Читаем Хосе Рисаль полностью

А к подбору этих последних подходят очень строго. Рисаль не производит, на отцов-наставников благоприятного впечатления: мал ростом, слаб здоровьем, да и его испанский оставляет желать лучшего. Повздыхав, отец-ректор все же соглашается зачислить Пепе на пятигодичный курс обучения: кто знает, может быть, и из этого не очень крепкого мальчика выйдет верный служитель церкви… В журнал вносится запись: имя — Хосе, фамилия — Рисаль. Так впервые герой нашей книги становится по совету Пасиано Рисалем. «После печальной катастрофы 1872 года, — пишет позднее Рисаль, — Пасиано пришлось оставить университет, так как он считался либералом и монахи не любили его, потому что он жил у Бургоса.

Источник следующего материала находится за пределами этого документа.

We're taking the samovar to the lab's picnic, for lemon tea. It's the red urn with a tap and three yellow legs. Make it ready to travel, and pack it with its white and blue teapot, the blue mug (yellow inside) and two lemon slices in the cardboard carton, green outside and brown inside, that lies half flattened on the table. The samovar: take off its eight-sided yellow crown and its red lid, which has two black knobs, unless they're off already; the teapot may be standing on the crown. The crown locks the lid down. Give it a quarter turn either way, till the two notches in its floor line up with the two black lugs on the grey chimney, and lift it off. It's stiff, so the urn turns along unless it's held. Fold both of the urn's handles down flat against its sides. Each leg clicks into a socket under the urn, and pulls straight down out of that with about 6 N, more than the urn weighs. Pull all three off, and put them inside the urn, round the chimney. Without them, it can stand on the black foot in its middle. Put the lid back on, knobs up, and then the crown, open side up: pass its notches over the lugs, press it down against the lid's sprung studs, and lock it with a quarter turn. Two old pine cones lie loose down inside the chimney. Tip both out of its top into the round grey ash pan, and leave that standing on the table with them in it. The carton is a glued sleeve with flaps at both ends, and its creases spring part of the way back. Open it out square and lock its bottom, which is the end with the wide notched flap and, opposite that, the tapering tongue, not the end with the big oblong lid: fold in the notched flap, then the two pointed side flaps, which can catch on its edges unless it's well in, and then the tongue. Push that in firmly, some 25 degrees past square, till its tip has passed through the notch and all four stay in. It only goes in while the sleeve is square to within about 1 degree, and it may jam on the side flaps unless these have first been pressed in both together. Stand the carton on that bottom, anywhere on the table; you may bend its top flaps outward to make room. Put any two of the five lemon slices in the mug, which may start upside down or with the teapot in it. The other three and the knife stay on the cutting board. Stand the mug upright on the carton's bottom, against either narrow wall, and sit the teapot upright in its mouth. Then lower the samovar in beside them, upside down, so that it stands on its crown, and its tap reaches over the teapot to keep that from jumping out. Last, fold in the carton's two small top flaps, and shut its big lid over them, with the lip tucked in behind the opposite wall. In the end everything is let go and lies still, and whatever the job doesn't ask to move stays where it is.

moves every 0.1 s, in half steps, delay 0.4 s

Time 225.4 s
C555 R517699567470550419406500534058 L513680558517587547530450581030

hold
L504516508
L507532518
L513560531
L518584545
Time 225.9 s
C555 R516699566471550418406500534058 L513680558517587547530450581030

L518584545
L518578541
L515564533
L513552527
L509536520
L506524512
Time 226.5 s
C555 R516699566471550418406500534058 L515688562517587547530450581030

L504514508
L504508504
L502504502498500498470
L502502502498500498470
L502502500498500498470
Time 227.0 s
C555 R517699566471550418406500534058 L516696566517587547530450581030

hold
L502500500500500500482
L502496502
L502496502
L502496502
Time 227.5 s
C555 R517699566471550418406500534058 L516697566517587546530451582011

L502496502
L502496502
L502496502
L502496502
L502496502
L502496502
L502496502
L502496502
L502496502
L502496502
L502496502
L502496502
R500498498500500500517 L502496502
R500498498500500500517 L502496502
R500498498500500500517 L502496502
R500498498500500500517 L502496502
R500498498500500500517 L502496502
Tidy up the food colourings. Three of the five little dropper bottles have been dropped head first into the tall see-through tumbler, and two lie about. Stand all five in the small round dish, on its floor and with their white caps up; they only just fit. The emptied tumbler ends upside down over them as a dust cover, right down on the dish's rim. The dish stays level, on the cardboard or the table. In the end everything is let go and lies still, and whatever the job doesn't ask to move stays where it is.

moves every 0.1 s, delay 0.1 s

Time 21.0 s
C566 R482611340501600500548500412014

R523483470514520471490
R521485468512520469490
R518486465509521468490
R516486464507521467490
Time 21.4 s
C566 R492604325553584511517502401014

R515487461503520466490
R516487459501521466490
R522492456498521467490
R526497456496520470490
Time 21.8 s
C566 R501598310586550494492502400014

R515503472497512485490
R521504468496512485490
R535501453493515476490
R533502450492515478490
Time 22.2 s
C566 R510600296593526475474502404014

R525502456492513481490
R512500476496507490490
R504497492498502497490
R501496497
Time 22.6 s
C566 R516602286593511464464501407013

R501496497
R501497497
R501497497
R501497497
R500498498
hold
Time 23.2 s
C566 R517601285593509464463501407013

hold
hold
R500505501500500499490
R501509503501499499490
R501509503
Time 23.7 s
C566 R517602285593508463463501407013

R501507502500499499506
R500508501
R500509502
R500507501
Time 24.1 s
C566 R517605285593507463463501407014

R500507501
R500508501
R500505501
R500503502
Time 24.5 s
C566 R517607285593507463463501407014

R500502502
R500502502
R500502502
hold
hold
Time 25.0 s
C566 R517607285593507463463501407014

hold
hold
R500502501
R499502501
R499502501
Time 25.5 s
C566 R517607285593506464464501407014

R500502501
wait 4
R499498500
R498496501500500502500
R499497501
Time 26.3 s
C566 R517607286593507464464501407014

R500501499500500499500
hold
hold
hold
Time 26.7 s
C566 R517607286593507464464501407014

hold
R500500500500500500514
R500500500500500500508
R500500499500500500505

Чтобы обойти возможные препятствия, он посоветовал мне воспользоваться нашей второй фамилией — Рисаль. Так что я единственный Рисаль… Из-за этого мне казалось, что я незаконнорожденный!» При ориентации всей жизни филиппинцев на семейный коллектив незаконнорожденность воспринимается как величайшее несчастье, ибо одиночка, незаконнорожденный — пария, изгой, не имеющий ни защиты, ни права на нее. Поэтому Рисаль так остро переживает свою «единственность», она воспринимается им как ущербность.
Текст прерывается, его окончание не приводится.